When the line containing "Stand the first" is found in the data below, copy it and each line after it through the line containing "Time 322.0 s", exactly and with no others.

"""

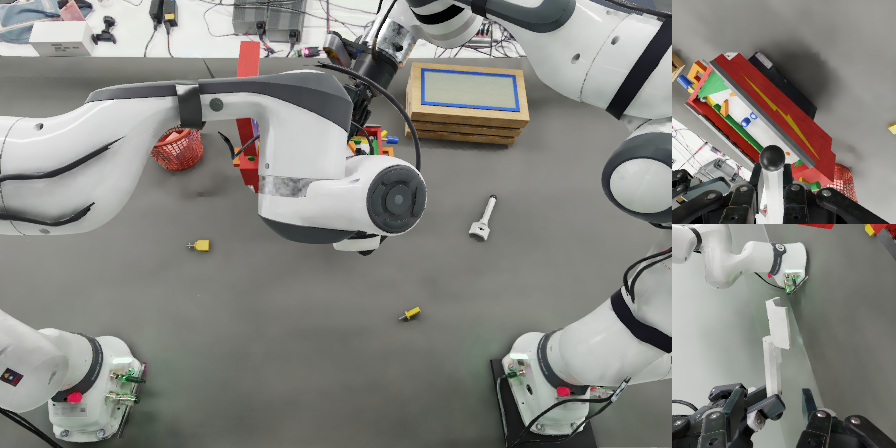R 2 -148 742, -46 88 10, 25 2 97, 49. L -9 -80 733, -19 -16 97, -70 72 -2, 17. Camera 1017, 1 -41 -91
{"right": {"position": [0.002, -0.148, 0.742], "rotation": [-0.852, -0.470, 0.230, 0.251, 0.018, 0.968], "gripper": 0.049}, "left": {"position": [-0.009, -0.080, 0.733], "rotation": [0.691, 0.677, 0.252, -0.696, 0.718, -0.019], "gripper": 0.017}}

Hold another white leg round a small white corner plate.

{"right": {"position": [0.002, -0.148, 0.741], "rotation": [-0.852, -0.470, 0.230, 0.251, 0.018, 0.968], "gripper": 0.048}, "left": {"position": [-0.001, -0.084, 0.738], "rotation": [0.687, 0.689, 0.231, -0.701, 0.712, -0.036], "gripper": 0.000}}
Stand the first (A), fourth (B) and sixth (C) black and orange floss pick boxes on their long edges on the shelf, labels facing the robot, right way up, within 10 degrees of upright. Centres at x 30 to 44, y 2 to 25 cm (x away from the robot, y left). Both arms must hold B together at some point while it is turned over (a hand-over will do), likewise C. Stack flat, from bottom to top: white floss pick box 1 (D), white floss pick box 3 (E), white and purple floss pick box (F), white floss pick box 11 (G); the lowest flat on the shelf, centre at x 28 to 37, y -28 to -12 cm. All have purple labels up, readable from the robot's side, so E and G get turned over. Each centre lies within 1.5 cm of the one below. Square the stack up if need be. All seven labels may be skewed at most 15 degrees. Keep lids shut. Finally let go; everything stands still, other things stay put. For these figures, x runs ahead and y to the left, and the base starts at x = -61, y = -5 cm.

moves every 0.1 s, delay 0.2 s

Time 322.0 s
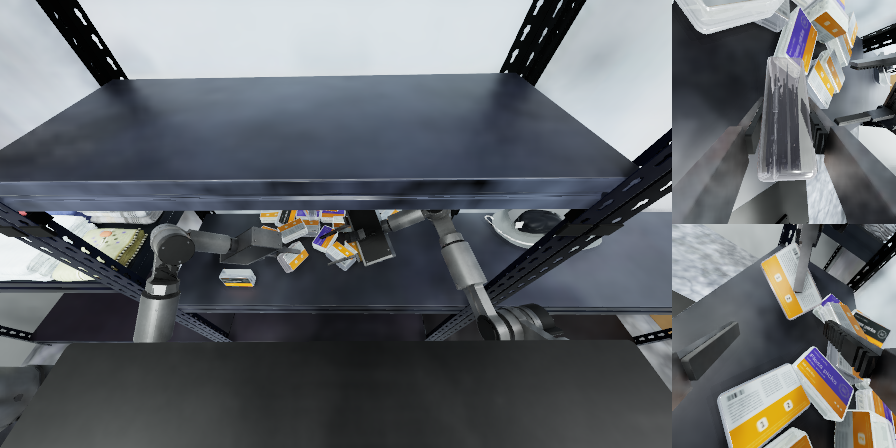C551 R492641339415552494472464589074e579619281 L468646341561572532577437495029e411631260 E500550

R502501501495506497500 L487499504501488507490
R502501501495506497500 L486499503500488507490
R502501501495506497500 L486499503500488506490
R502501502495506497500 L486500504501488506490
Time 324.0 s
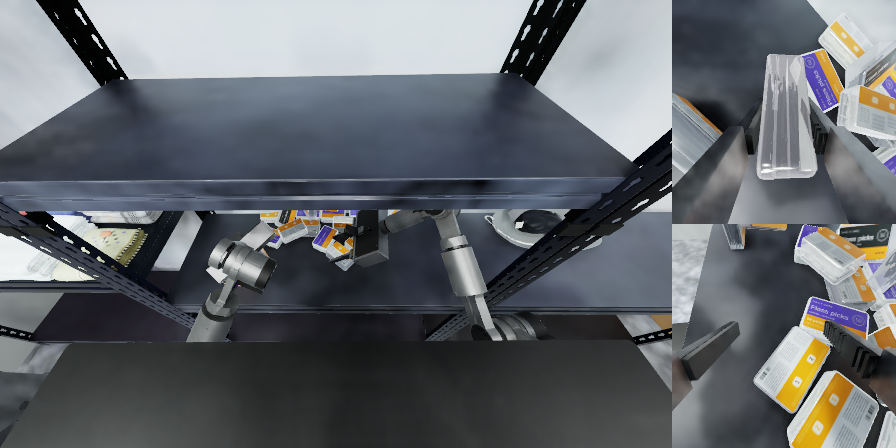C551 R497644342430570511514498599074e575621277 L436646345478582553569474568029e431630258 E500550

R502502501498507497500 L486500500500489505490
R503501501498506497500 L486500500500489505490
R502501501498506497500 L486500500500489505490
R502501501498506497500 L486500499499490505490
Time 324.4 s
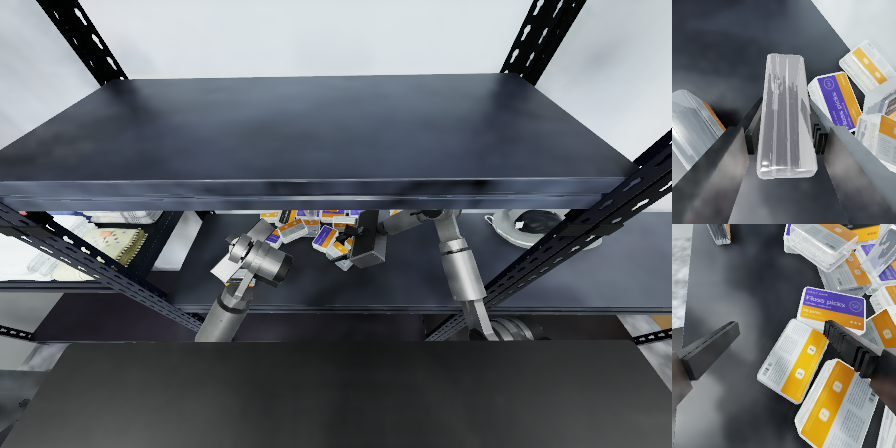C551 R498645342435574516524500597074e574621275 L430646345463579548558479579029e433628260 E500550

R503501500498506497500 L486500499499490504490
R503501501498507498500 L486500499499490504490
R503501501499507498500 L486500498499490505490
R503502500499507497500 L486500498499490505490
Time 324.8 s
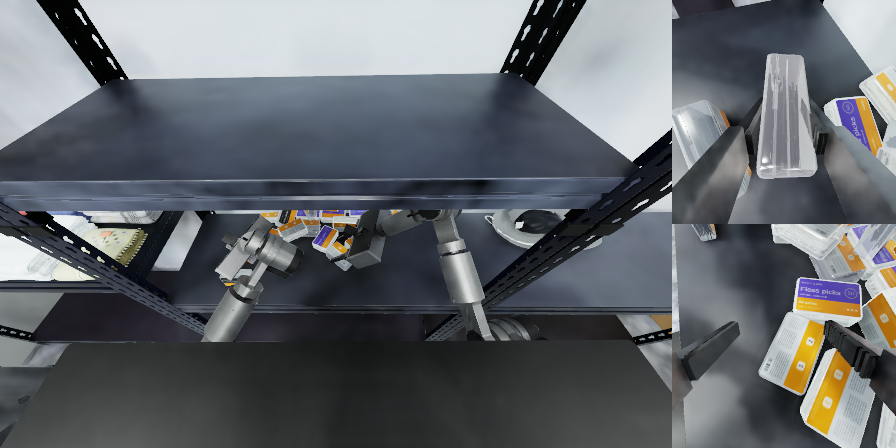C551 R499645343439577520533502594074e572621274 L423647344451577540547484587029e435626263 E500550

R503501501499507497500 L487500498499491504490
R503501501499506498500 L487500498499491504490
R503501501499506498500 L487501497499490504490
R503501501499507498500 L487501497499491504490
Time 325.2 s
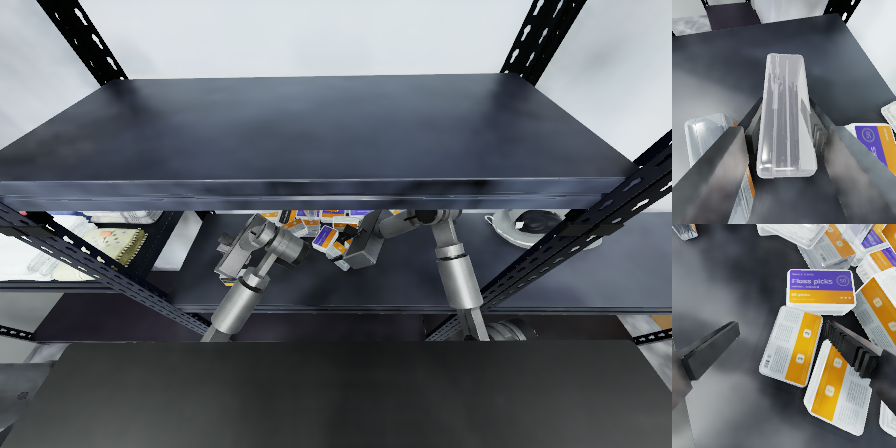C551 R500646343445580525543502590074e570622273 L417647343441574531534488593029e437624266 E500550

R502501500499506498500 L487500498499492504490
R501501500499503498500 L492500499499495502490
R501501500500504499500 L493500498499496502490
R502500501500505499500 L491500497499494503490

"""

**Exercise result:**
Stand the first (A), fourth (B) and sixth (C) black and orange floss pick boxes on their long edges on the shelf, labels facing the robot, right way up, within 10 degrees of upright. Centres at x 30 to 44, y 2 to 25 cm (x away from the robot, y left). Both arms must hold B together at some point while it is turned over (a hand-over will do), likewise C. Stack flat, from bottom to top: white floss pick box 1 (D), white floss pick box 3 (E), white and purple floss pick box (F), white floss pick box 11 (G); the lowest flat on the shelf, centre at x 28 to 37, y -28 to -12 cm. All have purple labels up, readable from the robot's side, so E and G get turned over. Each centre lies within 1.5 cm of the one below. Square the stack up if need be. All seven labels may be skewed at most 15 degrees. Keep lids shut. Finally let go; everything stands still, other things stay put. For these figures, x runs ahead and y to the left, and the base starts at x = -61, y = -5 cm.

moves every 0.1 s, delay 0.2 s

Time 322.0 s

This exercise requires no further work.